We are sadden by this most unfortunate incident that took place in the country, but has anything changed since then? Or has it made a turn for the worse? We believe the latter has occurred, and at a point of no return.
“The way the whole investigation was carried out by the Bahamian police has been a catalogue of disasters,” Paul Gallagher the father of the toddler said to British press.
“We have no doubt that a manslaughter charge would be appropriate. We will not stop until the boat driver and the boat owner are put in jail.” The father concluded.
Two British Metropolitan Police officers flew to the Bahamas last summer to review the case with local police.
Their report reveals that after the crash, Bain [The operator of the vessel] provided blood and urine samples. The Gallaghers were told these were never tested at the time.
When the samples were tested by the British team, they showed that Bain’s blood contained 5.1 nanograms of carboxy-tetrahydrocannabinol (THC), an active ingredient in marijuana plants.

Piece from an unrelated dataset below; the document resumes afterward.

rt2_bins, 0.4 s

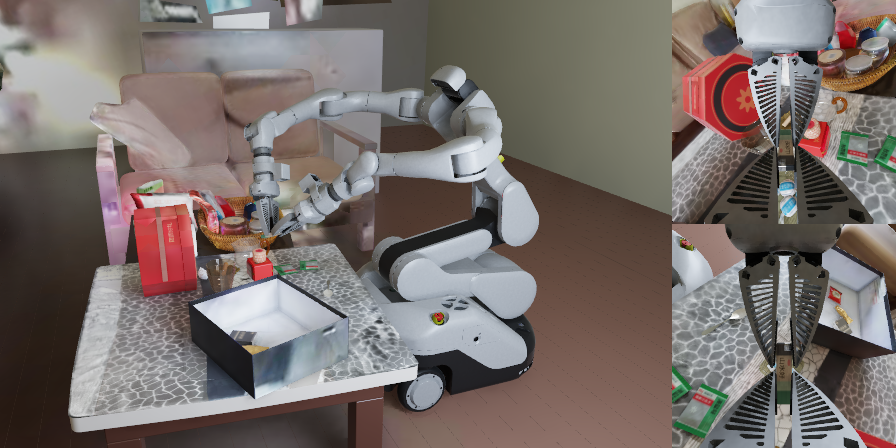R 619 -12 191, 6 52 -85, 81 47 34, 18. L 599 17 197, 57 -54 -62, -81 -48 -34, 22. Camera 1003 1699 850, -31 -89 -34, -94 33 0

The Bahamian police claim that while this indicated Bain had been using cannabis, it did not mean his ability to drive or control the boat was impaired.
However, the new report warns that the samples may have deteriorated since 2002 because of the way they were stored and the readings may have been higher at the time they were taken.
The British officers also revealed Bain was operating without a proper license or insurance and said the original investigation was ‘flawed’.
They then urged the Bahamian police to reopen the case to determine the ‘criminal culpability of the boat owners and operators’.
“When someone is killed abroad in unusual circumstances and their body is brought back into English jurisdiction a Coroner must hold an Inquest. The circumstances of Paul’s death are still surrounded in mystery. The Inquest will return a verdict on his cause of death.” The family’s solicitor Warren Collins of Alexander Harris said.